Harry ließ das Gesicht ein paar Sekunden auf die Anwesenden wirken, bevor er fortfuhr. »Zum ersten Mal angeklagt mit sechzehn, weil er an einem neunjährigen Mädchen herumfingerte, nachdem er es in ein Ruderboot gelockt hatte. Mit siebzehn wurde er von seiner Nachbarin wegen versuchter Vergewaltigung im Waschkeller angezeigt. Als Valentin Gjertsen sechsundzwanzig war und eine Strafe wegen diverser Übergriffe auf Minderjährige absaß, hatte er im Ila-Gefängnis einen Zahnarzttermin. Mittels eines Zahnarztbohrers hat er die Zahnärztin ­gezwungen, sich die Strumpfhose aus- und über den Kopf zu ziehen. Dann hat er sie im Zahnarztstuhl vergewaltigt und anschließend die Strumpfhose angesteckt.«

Harry drückte auf eine Taste am PC, und das Foto auf der Leinwand machte einem anderen Platz. Ein Stöhnen kam von den Anwesenden. Katrine sah, dass auch einige der erfahrenen Ermittler den Blick senkten.
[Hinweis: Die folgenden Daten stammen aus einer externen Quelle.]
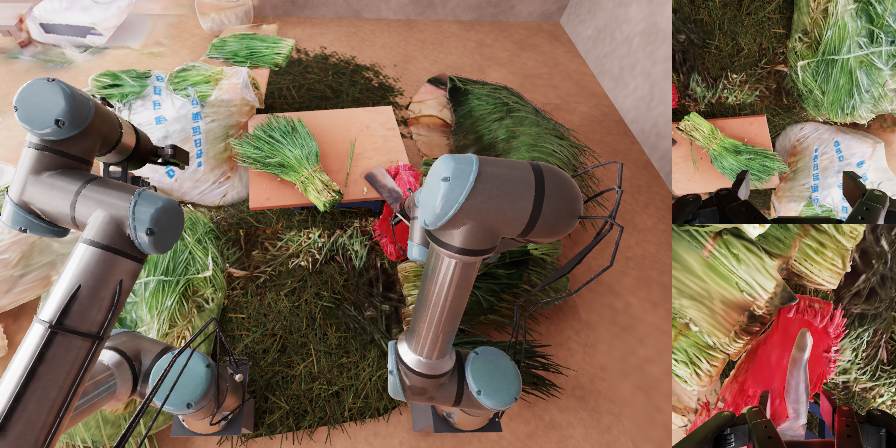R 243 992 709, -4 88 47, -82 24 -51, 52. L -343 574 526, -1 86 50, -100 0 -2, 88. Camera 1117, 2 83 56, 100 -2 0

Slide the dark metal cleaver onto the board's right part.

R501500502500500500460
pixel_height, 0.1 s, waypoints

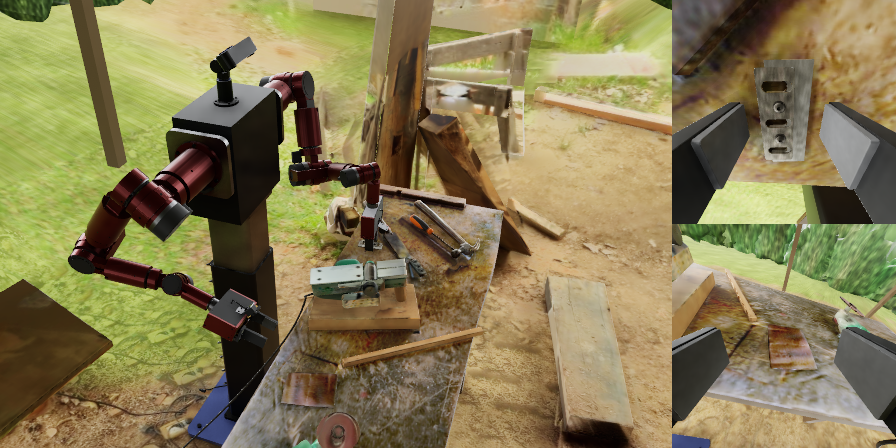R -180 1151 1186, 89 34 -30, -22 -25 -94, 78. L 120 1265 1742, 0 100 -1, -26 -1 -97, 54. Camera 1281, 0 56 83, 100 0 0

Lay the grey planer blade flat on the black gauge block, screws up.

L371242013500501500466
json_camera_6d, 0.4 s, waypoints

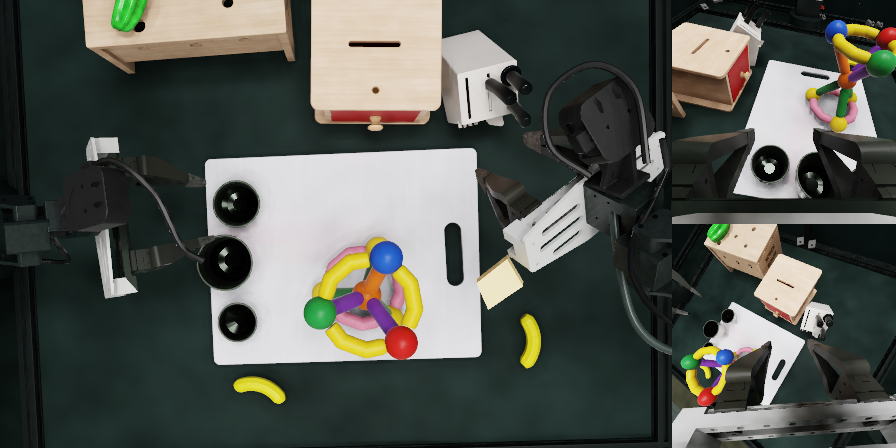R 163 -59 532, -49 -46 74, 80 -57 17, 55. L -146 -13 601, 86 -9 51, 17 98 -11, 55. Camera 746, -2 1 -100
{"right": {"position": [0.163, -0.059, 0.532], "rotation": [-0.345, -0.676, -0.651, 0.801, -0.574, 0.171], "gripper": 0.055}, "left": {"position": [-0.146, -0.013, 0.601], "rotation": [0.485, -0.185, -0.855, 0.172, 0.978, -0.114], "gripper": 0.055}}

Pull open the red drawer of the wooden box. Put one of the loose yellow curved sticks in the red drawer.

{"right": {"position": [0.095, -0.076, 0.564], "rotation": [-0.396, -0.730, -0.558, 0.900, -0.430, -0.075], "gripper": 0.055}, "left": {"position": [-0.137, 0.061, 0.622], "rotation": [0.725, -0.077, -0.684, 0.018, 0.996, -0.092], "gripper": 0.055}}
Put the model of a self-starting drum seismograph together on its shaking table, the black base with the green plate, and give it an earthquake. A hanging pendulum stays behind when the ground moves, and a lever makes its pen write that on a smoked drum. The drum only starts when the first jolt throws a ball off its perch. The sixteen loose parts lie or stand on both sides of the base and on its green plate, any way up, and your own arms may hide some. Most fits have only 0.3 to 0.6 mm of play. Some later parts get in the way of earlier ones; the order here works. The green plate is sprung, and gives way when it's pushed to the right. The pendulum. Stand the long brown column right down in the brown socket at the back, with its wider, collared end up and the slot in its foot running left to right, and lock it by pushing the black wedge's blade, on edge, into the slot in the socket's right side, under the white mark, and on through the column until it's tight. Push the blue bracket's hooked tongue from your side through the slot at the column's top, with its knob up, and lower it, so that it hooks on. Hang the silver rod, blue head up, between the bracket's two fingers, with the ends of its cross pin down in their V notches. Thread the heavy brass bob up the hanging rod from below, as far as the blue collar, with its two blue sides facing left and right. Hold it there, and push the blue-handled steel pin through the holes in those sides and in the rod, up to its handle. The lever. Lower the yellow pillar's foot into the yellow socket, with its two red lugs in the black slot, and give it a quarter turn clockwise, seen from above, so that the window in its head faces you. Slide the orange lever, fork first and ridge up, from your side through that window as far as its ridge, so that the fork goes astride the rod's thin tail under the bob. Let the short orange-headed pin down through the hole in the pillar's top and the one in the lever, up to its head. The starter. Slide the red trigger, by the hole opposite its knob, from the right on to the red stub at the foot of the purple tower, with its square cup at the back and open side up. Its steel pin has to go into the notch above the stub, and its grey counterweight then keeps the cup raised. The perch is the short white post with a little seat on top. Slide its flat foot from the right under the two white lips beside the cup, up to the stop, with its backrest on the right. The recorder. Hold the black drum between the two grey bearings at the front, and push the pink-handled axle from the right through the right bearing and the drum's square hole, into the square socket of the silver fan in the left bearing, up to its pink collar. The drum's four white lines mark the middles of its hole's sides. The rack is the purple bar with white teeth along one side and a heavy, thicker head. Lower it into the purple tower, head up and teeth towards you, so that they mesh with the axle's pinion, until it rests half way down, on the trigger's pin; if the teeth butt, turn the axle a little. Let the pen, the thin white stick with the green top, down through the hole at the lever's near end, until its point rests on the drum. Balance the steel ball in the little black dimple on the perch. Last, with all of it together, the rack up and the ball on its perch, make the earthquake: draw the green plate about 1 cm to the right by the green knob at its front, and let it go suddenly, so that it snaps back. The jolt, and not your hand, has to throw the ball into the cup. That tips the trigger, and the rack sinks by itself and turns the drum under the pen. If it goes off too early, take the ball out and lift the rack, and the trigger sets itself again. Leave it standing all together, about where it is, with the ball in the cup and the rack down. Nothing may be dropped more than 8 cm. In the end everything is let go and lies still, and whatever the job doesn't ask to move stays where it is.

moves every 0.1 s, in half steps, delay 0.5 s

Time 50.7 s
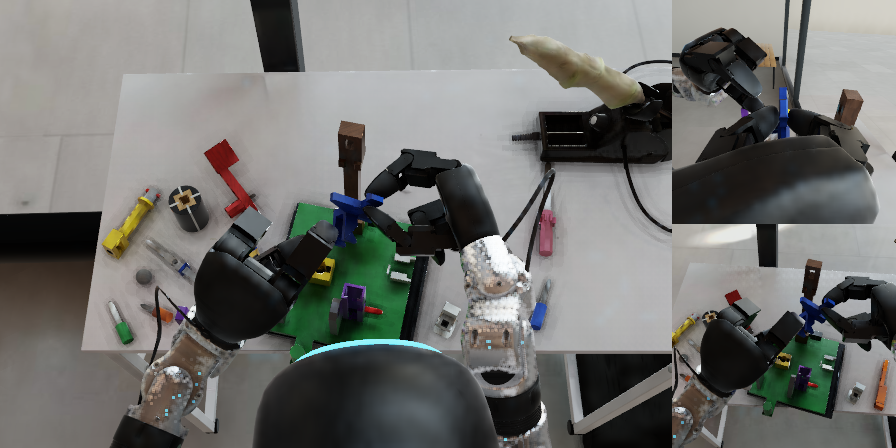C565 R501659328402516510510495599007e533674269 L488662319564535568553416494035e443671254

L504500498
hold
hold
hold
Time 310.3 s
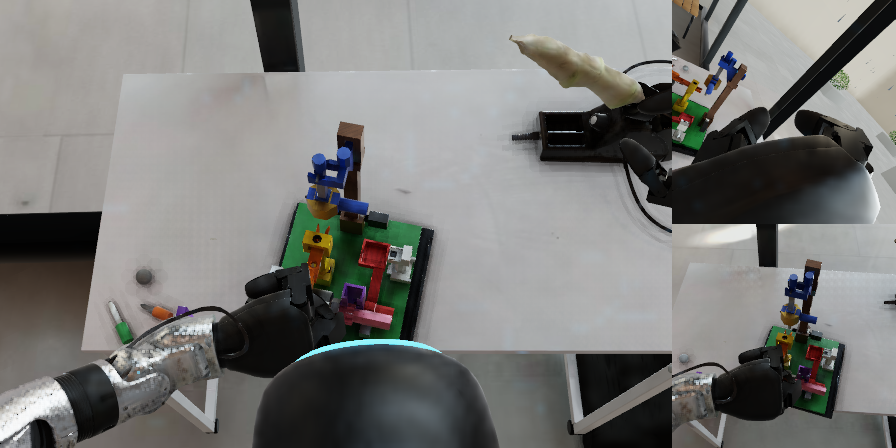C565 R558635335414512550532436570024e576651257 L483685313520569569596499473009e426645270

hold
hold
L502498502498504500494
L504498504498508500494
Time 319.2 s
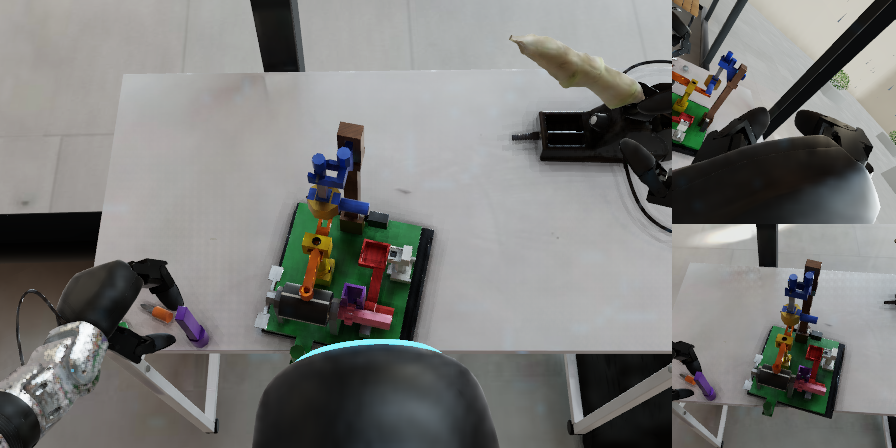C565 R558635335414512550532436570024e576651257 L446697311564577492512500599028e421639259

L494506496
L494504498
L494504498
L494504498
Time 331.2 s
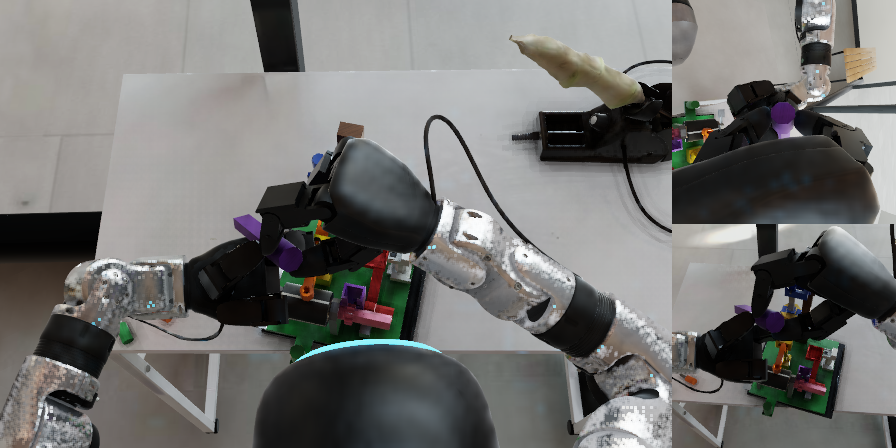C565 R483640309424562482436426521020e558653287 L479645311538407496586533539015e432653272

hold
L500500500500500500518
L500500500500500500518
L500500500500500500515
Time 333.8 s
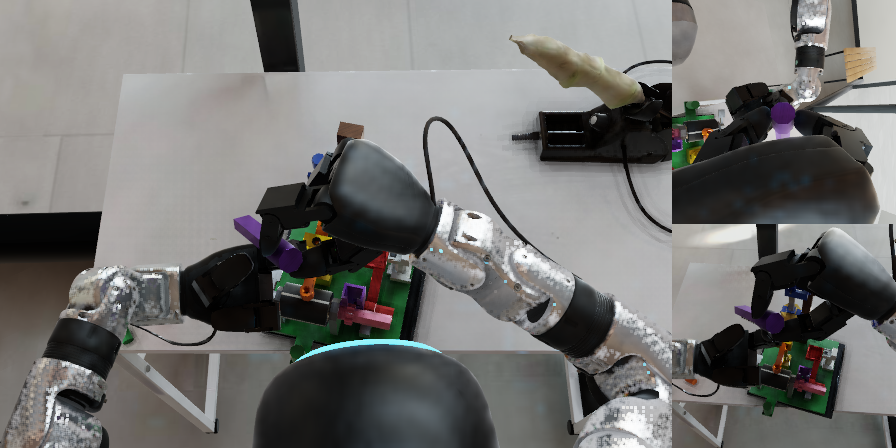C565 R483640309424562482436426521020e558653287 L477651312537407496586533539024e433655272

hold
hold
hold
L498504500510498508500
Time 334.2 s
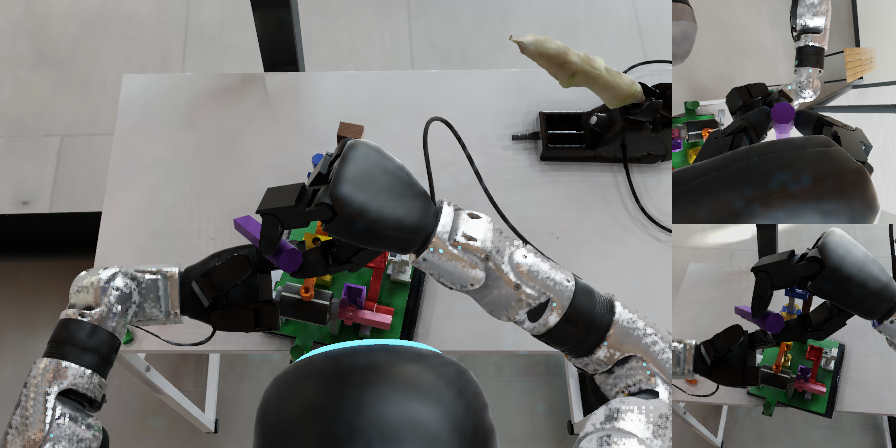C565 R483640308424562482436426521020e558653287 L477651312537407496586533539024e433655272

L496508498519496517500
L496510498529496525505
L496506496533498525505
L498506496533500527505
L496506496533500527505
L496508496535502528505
»Ich zeige Ihnen dieses Bild nicht aus Vergnügen, sondern um Ihnen vor Augen zu führen, mit welchem Menschen wir es hier zu tun haben. Im Übrigen hat er die Zahnärztin am Leben gelassen. Genau wie Penelope Rasch. Ich glaube nicht an einen Arbeitsunfall. Ich glaube, Valentin Gjertsen spielt ein Spiel mit uns.«

Harry drückte wieder eine Taste, und erneut war ein Foto von Gjertsen zu sehen, dieses Mal der Online-Steckbrief von Interpol.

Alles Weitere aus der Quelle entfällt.